Mengarah.com, Banten – Jatuh cinta, siapa yang tidak tahu dengan dua kata tersebut? Kalimat yang selalu memiliki arti yang sama di pendengaran orang orang dengan penafsiran yang berbeda beda pula.
Usia usia remaja dari mulai usia 11-17 tahun hingga usia dewasa selalu tidak asing dengan kata jatuh cinta. Perasaan yang membuat jantung berdebar lebih cepat, melayang dan juga lemas tidak karuan serta efek samping salting alias salah tingkah lainnya.
Namun tahukah kamu, kalau ternyata ada resiko dari jatuh cinta? Yaps betul, patah hati atau putus cinta.
Menurut Yuwanto (2011), putus cinta adalah kejadian berakhirnya suatu hubungan cinta yang telah dijalin dengan pasangannya, sedangkan Menurut Yuwanto (2011), putus cinta adalah kejadian berakhirnya suatu hubungan cinta yang telah dijalin dengan pasangannya.
Ada beberapa reaksi saat mengalami putus cinta: Shock (kondisi kaget atau tidak menduga), Encounter reaction (perasaan kehilangan, pikiran kacau dan sedih), Retreat (reaksi penolakan, saat mengalami putus cinta).
Dari definisinya saja sudah terlihat kan bagaimana kacau balaunya putus cinta? Secara tidak kita sadari, putus cinta dapat beresiko mengganggu kesehatan mental kita loohh apalagi soal emosi. Kenapa?
Sebagian remaja kususnya pada remaja akhir saat mengalami putus cinta ada yang mampu mengontrol emosinya dan ada yang kurang mampu mengontrol emosi. Remaja akhir yang mampu mengontrol tidak mengalami stres dan mampu menjalani kehidupan sosialnya sengan baik.

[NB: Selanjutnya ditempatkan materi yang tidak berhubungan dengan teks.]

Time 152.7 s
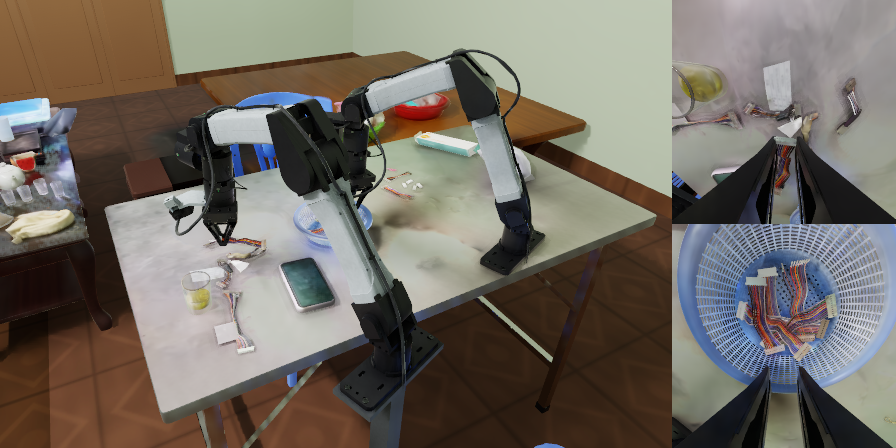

Berbeda dengan remaja akhir yang kurang mampu mengontrol emosinya.Terlebih-lebih bagi remaja akhir saat berpacaran sudah melakukan hubungan seks ada perasaan benci dan marah atas pemutusan hubungan oleh pasangannya.
Dalam menghadapi persoalan putus cinta individu akan mengalami yang namanya emosi. Individu mampu mengekspresikan suasana hati yang dialaminya yang disebabkan oleh stimulus tertentu dari permasalahannya.
Ketika disaat seorang individu merasakan emosi dalam bentuk bahagia, dia akan mengekspresikannya dalam bentuk bahagia, jika individu merasakan emosi marah, dia dapat saja mengekspresikan suasana hatinya dengan membanting barang-barang di sekitarnya.
Secara tidak langsung, jika dalam fase ini terjadi dalam kurun waktu yang lamaa tanpa kita sadari emosi kita menjadi tidak stabil, mudah marah, mudah merasa tersinggung bahkan semua yang orang lakukan dihadapan kita terlihat salah.
Tanpa kita sadari, secara terlintas kita dapat masuk kedalam golongan ODMK (Orang Dengan Masalah Kejiwaan)
Apa sih itu ODMK? Berbedakah dengan ODGJ? jelas berbeda, ODMK sendiri adalah individu yang mempunyai masalah fisik, mental, sosial, pertumbuhan dan perkembang, dan/atau kualitas hidup sehingga memiliki risiko mengalami gangguan jiwa.
Lalu, bagaimana mengatasi itu semua? Jelas dengan coping stress. Seperti, strategi coping yang fokus pada masalah (problem focused coping) ditunjukkan dengan perilaku seperti mencari pacar baru, menyusun langkah-langkah penyelesaian masalah secara mandiri, meminta masukan kepada teman atau saudara, dan melakukan penyelesaian masalah dengan mantan.
Kemudian bentuk perilaku coping yang fokus pada emosi (emotion focused coping) ditunjukkan dengan perilaku subjek yang menghindari masalah dengan cara mencari hiburan seperti jalan-jalan dengan teman, mencari kesibukan, atau dengan mendengarkan musik.
Lalu bentuk perilaku lainnya seperti menyalahkan diri sendiri dan meminta maaf, dapat memperbaiki diri, mengambil arti dari putus cinta, serta dapat mengambil hikmah dari masalah putus cinta tersebut.
Berbagai strategi coping tersebut dipaparkam melalui ada yang belum sepenuhnya melupakan mantan, masih membenci mantan, dan merasa masalahnya belum selesai, tetapi adapula yang merasa masalahnya sudah benar-benar selesai.